Day Trips, Zoos & Aquaria
There lies an abundance of natural wildlife and animal sanctuaries to visit in Pretoria. If you enjoy bird watching, go to the Austin Roberts Bird Sanctuary , where over a hundred species can be seen in their natural habitat. Alternatively, if you prefer quadrupeds, take the time to visit the Cheetah Research & Breeding Centre , where visitors can observe scientists' efforts to preserve this beautiful species. There are also numerous reptilian attractions including the Hartebeespoort Dam Snake & Animal Park , and the Thaba Kwena Crocodile Park .
After catching your breath from the intimacy of wildlife, visit Burgers Park , the oldest park in Pretoria. This park is surrounded by trees, flowers and fountains, and resembles something reminiscent of a secret garden.

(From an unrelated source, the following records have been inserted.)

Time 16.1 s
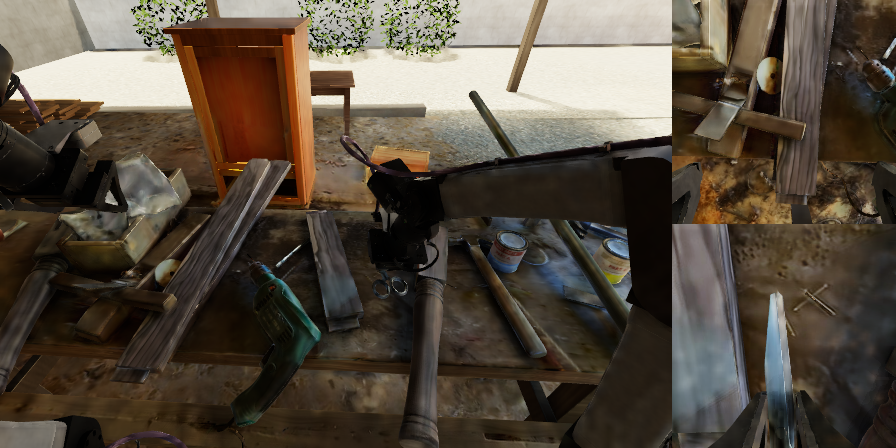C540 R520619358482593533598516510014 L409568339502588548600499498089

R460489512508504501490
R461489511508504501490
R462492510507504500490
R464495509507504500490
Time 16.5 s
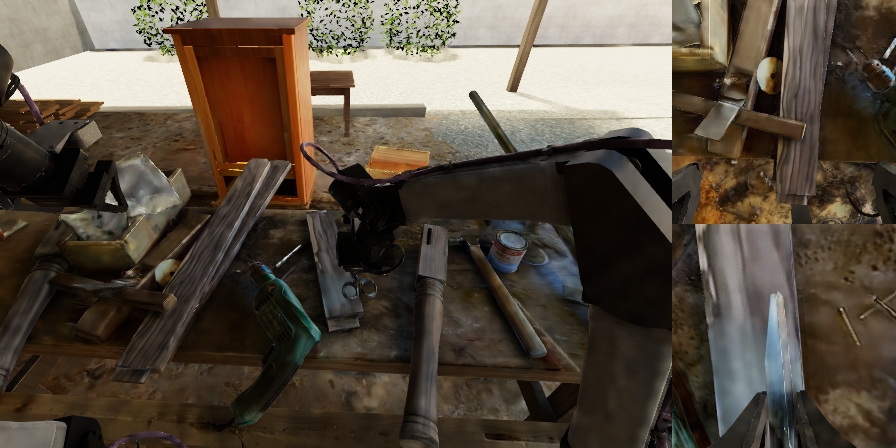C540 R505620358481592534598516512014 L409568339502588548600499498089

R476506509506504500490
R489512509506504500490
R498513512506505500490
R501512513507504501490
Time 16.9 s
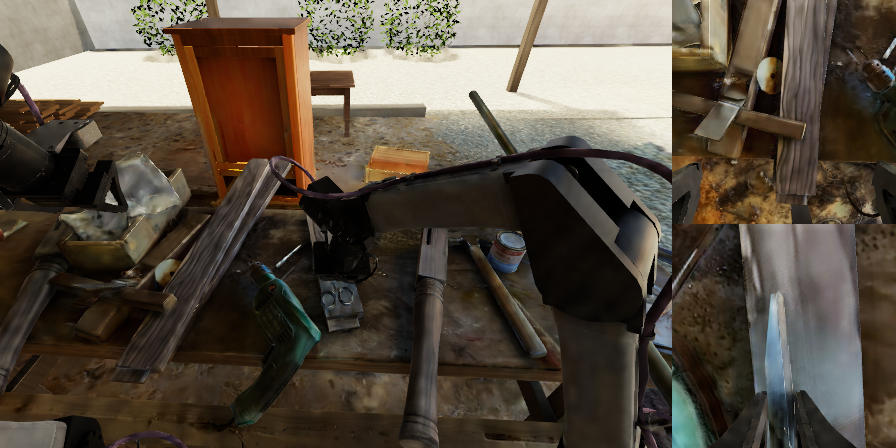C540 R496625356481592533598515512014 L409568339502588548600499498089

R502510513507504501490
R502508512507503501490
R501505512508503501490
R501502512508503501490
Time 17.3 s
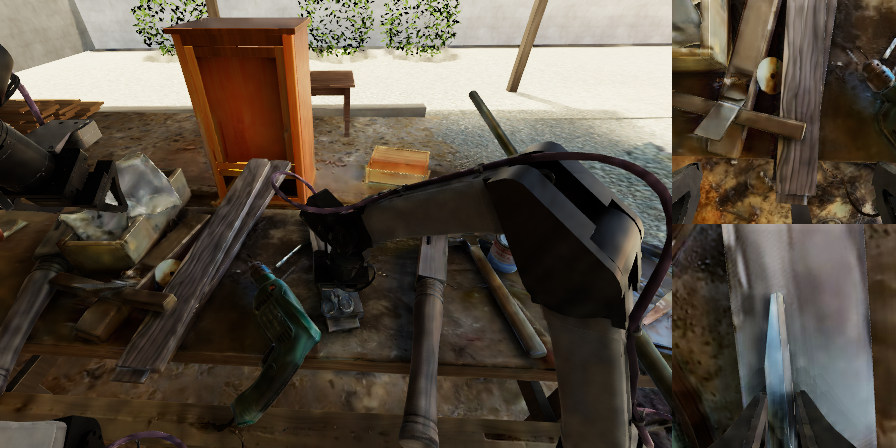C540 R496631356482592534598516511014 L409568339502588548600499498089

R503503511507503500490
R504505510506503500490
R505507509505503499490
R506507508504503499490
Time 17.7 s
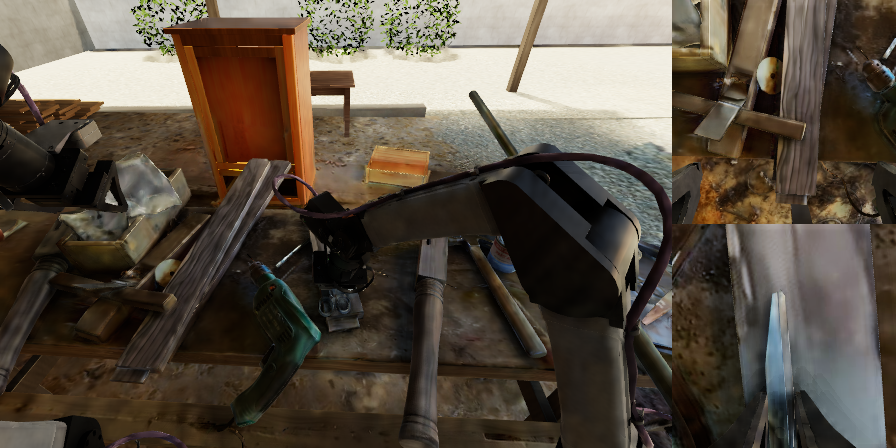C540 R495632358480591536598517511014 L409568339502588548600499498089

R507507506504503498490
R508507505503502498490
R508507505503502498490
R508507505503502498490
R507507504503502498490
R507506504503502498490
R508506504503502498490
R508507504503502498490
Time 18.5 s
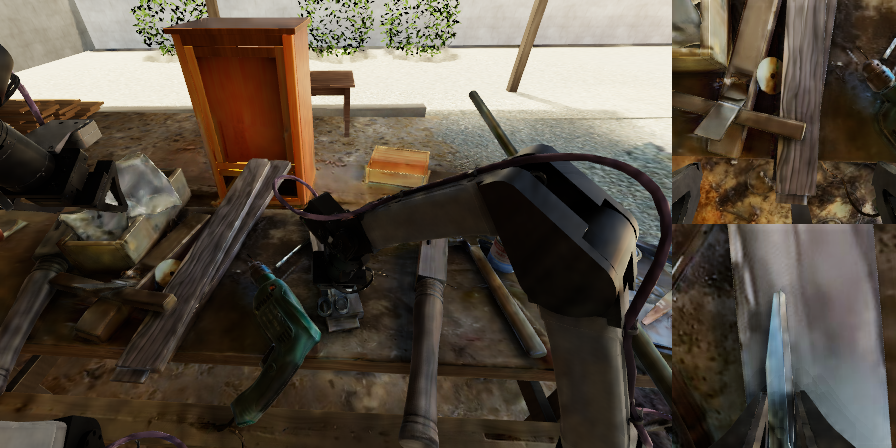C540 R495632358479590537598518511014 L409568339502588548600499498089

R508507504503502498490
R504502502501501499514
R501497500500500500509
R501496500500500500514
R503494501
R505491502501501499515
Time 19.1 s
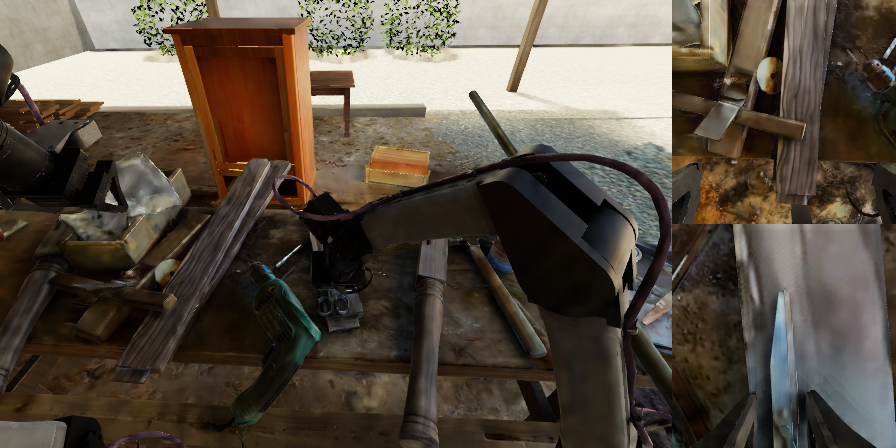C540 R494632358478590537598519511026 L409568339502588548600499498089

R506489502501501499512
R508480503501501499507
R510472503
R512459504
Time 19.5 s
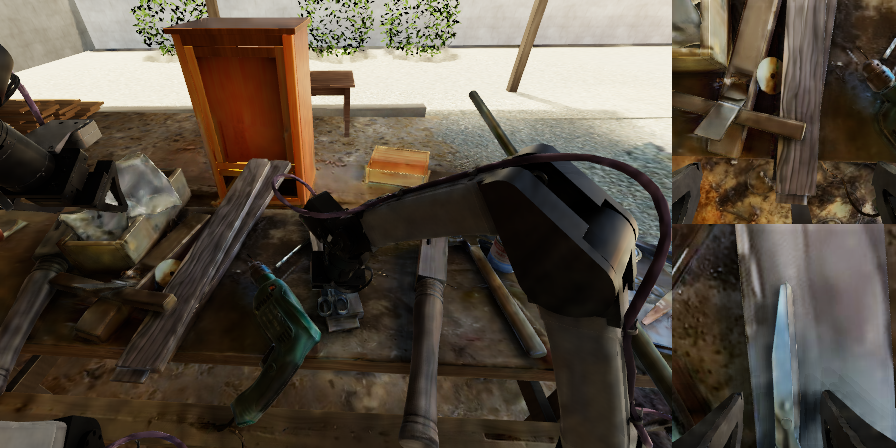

Maintain the continuity of this theme and visit Fountains Valley , one of the most popular nature reserves in the city featuring two natural springs, a garden, barbecue facilities, a caravan park, two shops and a restaurant. You can also take time to enjoy Moretele Park , one of South Africa's hot spots, which has gained a reputation for its jazz concerts held throughout the year. This park is ideal for picnics, day trips, walks, and a brief escape from the tensions of city.